1Northwest A&F University, Xinong road 22th, Yangling, 712100, China
2Dalian University of Technology, Linggong Road 2, Dalian, 116024, China
3Freshwater Fisheries Sciences Institute of Liaoning Province, Liaoning, 111000, China
The purpose of this work is to develop robust and interpretable quantitative structure”activity
relationship (QSAR) models for assessing the aquatic toxicity of phenols using a combined set of descriptors encompassing the logP and recently developed variables (Monconn-Z variables). The used dataset consists of 250 chemicals with toxicity data to the ciliate Tetrahymena pyriformis. For each compound, a total of 197 physico-chemical descriptors including logP and Molconn-Z descriptors were calculated. Multiple linear regression (MLR) and Partial least squares (PLS) were used to obtain QSARs and the predictive performance of the proposed models were verified using external statistical validations. The results of stepwise-MLR analysis reveal that the AlogP, MlogP and ClogP models were not successful for the prediction of aquatic toxicity for all the compounds.
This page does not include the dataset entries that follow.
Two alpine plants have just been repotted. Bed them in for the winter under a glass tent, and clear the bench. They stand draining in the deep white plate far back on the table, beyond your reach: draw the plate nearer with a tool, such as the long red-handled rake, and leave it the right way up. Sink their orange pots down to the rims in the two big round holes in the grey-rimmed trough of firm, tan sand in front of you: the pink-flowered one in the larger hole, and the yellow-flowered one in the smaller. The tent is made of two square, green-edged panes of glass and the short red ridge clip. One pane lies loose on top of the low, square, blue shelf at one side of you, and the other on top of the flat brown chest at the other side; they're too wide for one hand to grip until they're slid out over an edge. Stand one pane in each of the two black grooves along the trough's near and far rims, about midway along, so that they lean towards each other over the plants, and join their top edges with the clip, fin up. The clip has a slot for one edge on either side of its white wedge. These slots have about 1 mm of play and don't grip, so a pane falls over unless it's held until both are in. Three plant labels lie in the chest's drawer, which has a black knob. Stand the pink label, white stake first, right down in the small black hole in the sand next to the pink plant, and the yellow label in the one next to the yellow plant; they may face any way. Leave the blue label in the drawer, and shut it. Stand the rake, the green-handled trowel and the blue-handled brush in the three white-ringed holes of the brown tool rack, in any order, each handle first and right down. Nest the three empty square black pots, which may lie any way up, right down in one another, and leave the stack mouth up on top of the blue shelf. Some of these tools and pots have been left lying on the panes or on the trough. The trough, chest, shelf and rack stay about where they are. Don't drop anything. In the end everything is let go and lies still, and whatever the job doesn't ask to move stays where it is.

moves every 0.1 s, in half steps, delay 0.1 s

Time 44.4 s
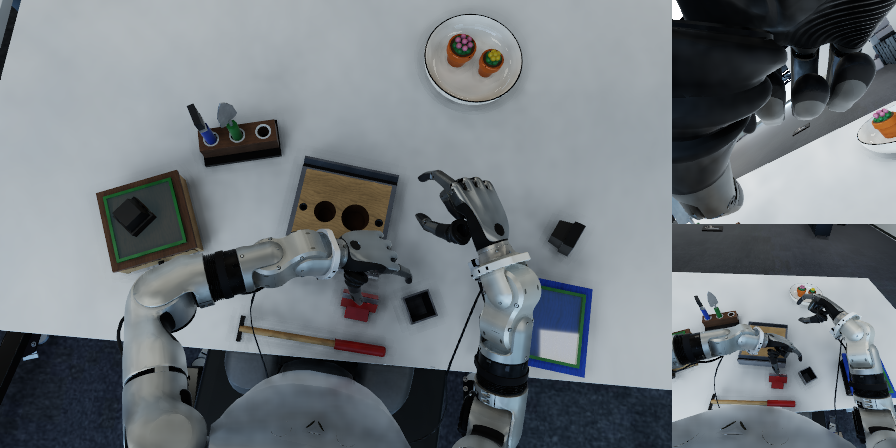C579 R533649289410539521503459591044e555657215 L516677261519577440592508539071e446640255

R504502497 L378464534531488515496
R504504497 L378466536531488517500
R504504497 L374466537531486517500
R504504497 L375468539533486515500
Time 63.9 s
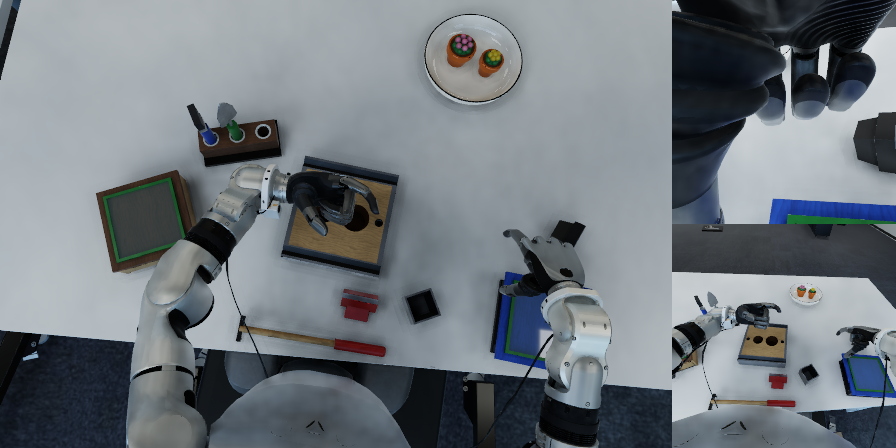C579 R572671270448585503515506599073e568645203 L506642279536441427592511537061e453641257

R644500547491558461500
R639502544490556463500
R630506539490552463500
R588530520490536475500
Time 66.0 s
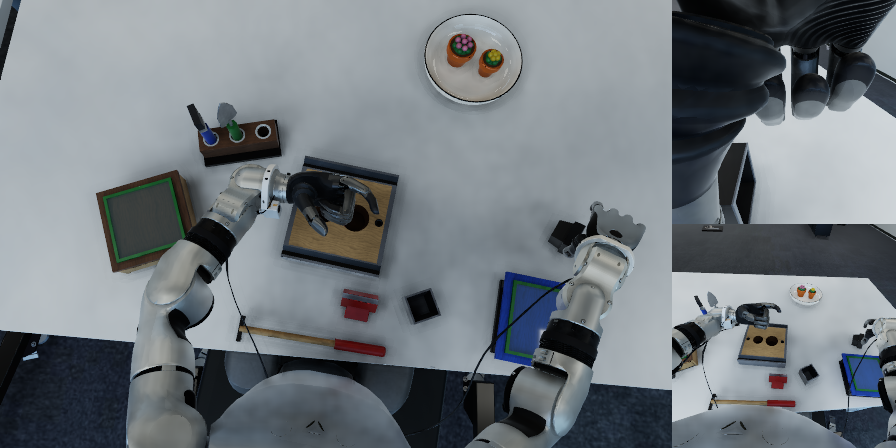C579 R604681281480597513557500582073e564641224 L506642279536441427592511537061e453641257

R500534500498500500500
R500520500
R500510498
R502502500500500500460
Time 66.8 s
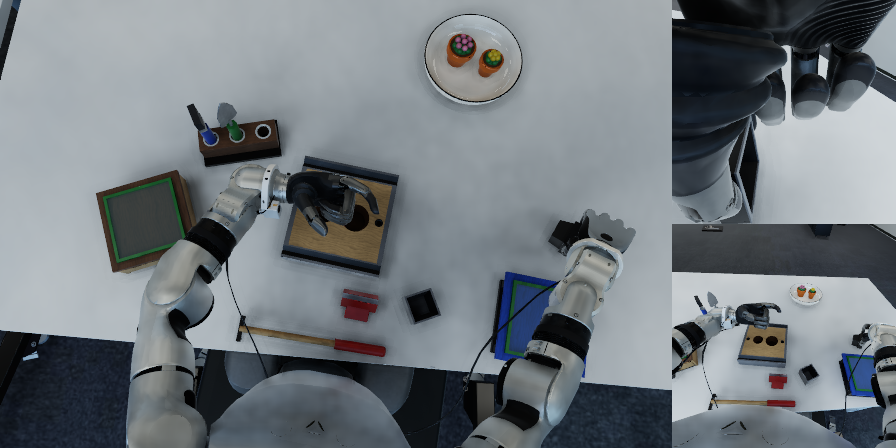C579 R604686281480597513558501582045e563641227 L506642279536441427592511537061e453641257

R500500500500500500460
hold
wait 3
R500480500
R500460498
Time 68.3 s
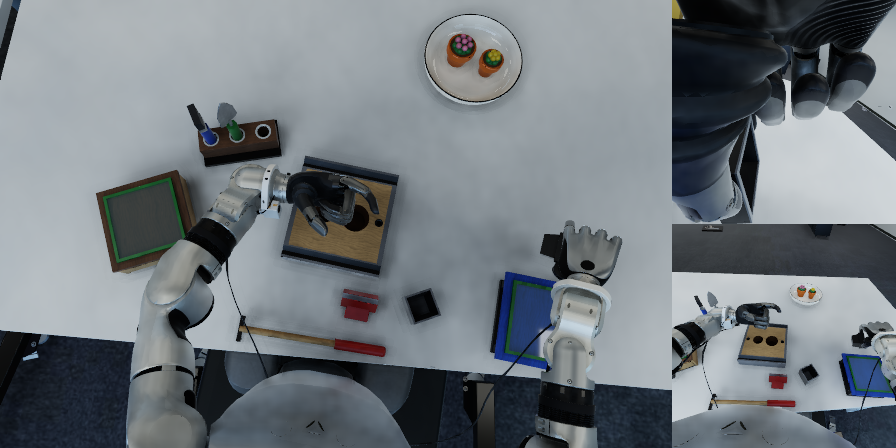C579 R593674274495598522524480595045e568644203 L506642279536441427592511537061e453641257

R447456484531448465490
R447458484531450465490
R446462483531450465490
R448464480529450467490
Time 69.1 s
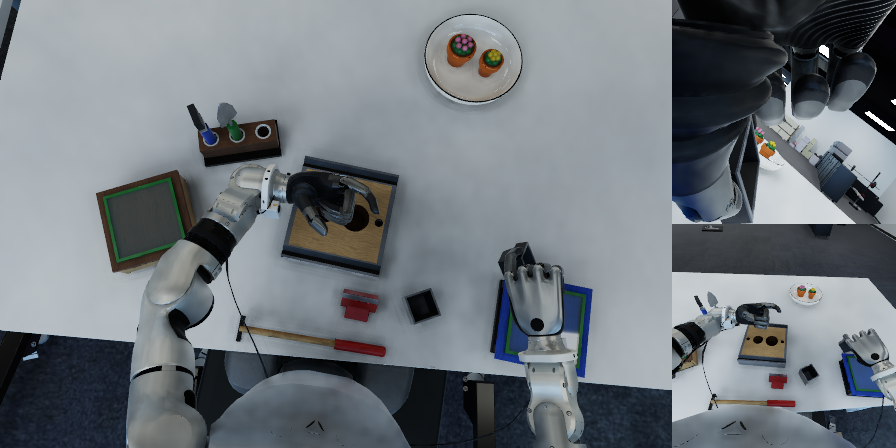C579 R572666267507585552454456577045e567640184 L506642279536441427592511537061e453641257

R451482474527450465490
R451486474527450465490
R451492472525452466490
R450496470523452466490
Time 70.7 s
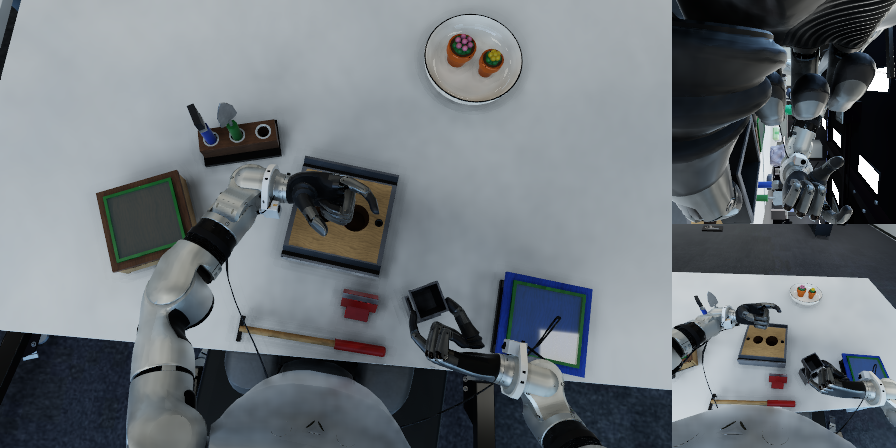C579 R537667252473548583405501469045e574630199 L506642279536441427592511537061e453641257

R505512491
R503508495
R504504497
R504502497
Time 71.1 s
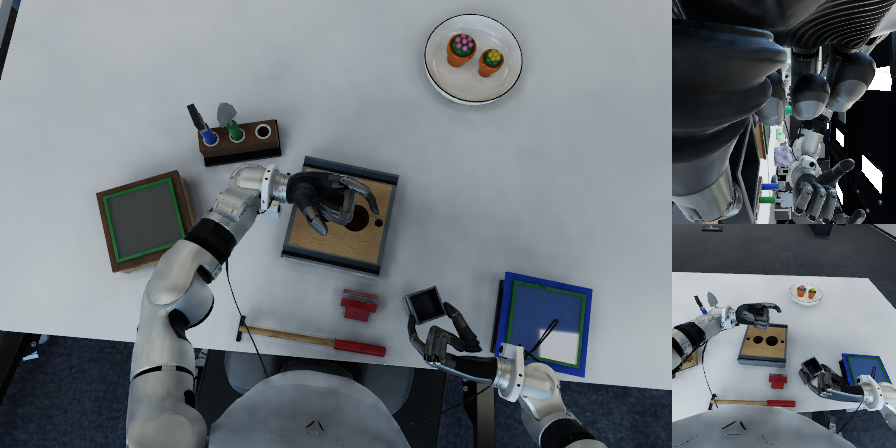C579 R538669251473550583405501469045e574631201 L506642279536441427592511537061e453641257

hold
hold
And by using the logP (AlogP and MlogP) with Molconn-Z descriptors, the obtained QSARs were not successful enough nutill removal of some outliers. Two optimal QSARs were built with R2 of 0.71 and 0.70 for the training sets and the external validation Q2 of 0.69 and 0.68 respectively. All
these selected descriptors in the best models account for the hydrophobic (AlogP, MlogP) and other
electrotopological properties like SHCsatu, Scarboxylicacid, SHBa, gmax and nelem. PLS produces a good model using all the calculated descriptors with R2 of 0.78 and Q2 of 0.64, and hydrophobic and electrotopological descriptors show importance for the prediction of phenolic toxicity.